AS AN EXPERIMENT in participatory democracy, Montgomery County’s public financing system for elections, adopted in 2014 and used by a host of candidates in its elections this year, has been a solid success. It encouraged lesser-known candidates to mount campaigns based on small-dollar donations from ordinary residents, encouraged turnout that was sharply higher in this year’s primaries and helped offset the electoral clout of deep-pocketed special interests — namely, the real estate industry and public-employee unions.
Now, having seen how a public financing system benefited the state’s most populous locality, the county council in Prince George’s County is weighing whether to adopt a similar system. It should.
Prince George’s has come a long way since 2010, when then-County Executive Jack Johnson and his wife were arrested in an FBI sting and subsequently pleaded guilty to corruption charges, a scandal that exposed an unseemly culture of influence-buying. A county council more attuned to ethics in government has helped repair things since then; so has Mr. Johnson’s successor as county executive, Rushern L. Baker III (D), who has run a clean administration.
Still, that painful history is recent, and the county would be wise to cement its improved reputation. Passing a public financing system — as the District of Columbia and Howard County have also done recently — would advance that cause.
It would do so by establishing incentives for candidates running for county council and county executive to broaden their supporters to include donors who write checks for no more than $250, which — if there are enough of them — trigger matching funds that favor the smallest donations. (A candidate who qualifies for the system by raising a sufficient number of small-dollar contributions, and refusing corporate, PAC and other such funds, would receive a $7-to-$1 match for donations up to $25, and a $5-to-$1 match for the next $50. )
By incentivizing small donors, the system draws in more participants — and more voters. In Montgomery’s June primaries, turnout increased nearly 30 percent compared with 2014, and six of the nine Democratic primary winners qualified for the public finance system.
For candidates, public financing is a sea change. Rather than spending their days on the phone soliciting $1,000 checks from fat cats, the system incentivizes them to leverage public dollars by working small events — the sort of retail politics that produces more responsive public officials.

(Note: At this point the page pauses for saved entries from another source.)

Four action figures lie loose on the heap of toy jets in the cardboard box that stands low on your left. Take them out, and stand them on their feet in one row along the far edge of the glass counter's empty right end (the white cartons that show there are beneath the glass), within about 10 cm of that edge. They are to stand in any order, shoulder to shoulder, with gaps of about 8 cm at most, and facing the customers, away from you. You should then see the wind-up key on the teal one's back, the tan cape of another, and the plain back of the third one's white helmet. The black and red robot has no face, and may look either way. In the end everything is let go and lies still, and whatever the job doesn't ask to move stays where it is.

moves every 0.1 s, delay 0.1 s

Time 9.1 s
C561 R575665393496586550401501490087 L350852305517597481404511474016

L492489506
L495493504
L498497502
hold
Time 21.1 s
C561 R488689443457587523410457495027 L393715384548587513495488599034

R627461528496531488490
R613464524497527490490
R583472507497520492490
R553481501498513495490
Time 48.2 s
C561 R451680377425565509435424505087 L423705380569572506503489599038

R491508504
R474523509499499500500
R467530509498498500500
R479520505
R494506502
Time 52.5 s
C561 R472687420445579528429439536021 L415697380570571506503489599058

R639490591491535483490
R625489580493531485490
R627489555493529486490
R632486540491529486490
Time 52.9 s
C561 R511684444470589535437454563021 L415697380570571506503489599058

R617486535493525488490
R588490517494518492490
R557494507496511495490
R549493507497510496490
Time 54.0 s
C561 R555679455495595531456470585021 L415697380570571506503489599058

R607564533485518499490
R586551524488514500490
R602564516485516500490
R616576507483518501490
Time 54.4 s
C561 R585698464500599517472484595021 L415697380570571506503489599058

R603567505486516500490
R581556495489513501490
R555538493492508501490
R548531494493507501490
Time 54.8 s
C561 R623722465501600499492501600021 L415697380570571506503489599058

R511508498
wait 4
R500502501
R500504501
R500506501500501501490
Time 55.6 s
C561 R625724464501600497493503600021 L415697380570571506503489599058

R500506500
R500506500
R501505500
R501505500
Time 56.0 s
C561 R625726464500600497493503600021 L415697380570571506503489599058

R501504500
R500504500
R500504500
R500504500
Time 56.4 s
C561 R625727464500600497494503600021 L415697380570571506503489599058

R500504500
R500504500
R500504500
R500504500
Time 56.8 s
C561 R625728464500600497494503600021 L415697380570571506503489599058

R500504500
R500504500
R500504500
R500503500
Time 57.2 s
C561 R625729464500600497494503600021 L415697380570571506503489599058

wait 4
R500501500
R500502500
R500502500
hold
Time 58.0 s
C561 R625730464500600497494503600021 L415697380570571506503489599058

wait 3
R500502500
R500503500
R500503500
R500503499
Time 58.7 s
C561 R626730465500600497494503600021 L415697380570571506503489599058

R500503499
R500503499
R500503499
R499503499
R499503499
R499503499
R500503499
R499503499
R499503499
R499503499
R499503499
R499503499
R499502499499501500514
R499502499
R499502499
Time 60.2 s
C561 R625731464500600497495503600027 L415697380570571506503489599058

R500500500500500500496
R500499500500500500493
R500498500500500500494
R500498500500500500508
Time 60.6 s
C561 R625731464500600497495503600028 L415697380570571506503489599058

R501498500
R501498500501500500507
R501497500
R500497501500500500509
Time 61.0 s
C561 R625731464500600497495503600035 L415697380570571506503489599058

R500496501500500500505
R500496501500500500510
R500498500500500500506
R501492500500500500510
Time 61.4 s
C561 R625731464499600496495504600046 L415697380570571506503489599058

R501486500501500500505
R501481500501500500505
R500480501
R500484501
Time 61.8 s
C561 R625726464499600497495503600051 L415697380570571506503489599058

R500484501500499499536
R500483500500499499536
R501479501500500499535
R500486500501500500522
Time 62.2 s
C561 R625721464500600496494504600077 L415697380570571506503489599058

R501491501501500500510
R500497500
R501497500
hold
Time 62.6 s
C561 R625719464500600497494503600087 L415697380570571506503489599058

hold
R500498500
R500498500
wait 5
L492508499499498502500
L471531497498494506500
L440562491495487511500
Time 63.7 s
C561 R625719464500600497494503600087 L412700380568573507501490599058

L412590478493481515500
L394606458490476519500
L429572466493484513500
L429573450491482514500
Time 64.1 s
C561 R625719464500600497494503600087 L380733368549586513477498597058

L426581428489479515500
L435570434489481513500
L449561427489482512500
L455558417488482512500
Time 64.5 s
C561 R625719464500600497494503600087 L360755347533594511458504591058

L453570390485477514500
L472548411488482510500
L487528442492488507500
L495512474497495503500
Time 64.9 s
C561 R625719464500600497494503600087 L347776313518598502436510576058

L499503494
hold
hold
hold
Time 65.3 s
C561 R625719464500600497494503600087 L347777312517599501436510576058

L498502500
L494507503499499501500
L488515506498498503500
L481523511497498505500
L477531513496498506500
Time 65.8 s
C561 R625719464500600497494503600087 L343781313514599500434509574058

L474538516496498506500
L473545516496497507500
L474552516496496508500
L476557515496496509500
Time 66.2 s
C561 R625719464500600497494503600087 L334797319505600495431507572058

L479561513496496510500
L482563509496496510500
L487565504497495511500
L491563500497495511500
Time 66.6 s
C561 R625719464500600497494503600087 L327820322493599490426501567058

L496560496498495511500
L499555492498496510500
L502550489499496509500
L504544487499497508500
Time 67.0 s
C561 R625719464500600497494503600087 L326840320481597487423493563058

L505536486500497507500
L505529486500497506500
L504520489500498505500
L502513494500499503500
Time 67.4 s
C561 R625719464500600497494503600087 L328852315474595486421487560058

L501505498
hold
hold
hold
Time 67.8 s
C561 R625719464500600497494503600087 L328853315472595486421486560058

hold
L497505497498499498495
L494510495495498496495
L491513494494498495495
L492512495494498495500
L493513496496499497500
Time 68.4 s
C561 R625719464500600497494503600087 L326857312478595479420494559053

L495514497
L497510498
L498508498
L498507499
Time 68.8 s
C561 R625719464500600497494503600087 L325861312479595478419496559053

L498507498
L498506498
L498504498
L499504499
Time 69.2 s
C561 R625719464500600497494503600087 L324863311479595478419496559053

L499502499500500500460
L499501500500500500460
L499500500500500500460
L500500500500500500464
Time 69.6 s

The pushback in Prince George’s, where public financing would go into effect in 2022 if a majority of the county council backs it, focuses mainly on the annual price tag, an estimated $1.5 million to $3 million. That’s a legitimate concern given the county’s tight budget, but the benefits outweigh the costs.
Writing in these pages last year, Phil Andrews, a former county council member in Montgomery County who championed the issue there, said, “Without public financing, mega-donors with megaphones drown out voices of the people in the public square and distort public policy.” That’s as true in Prince George’s as in Montgomery.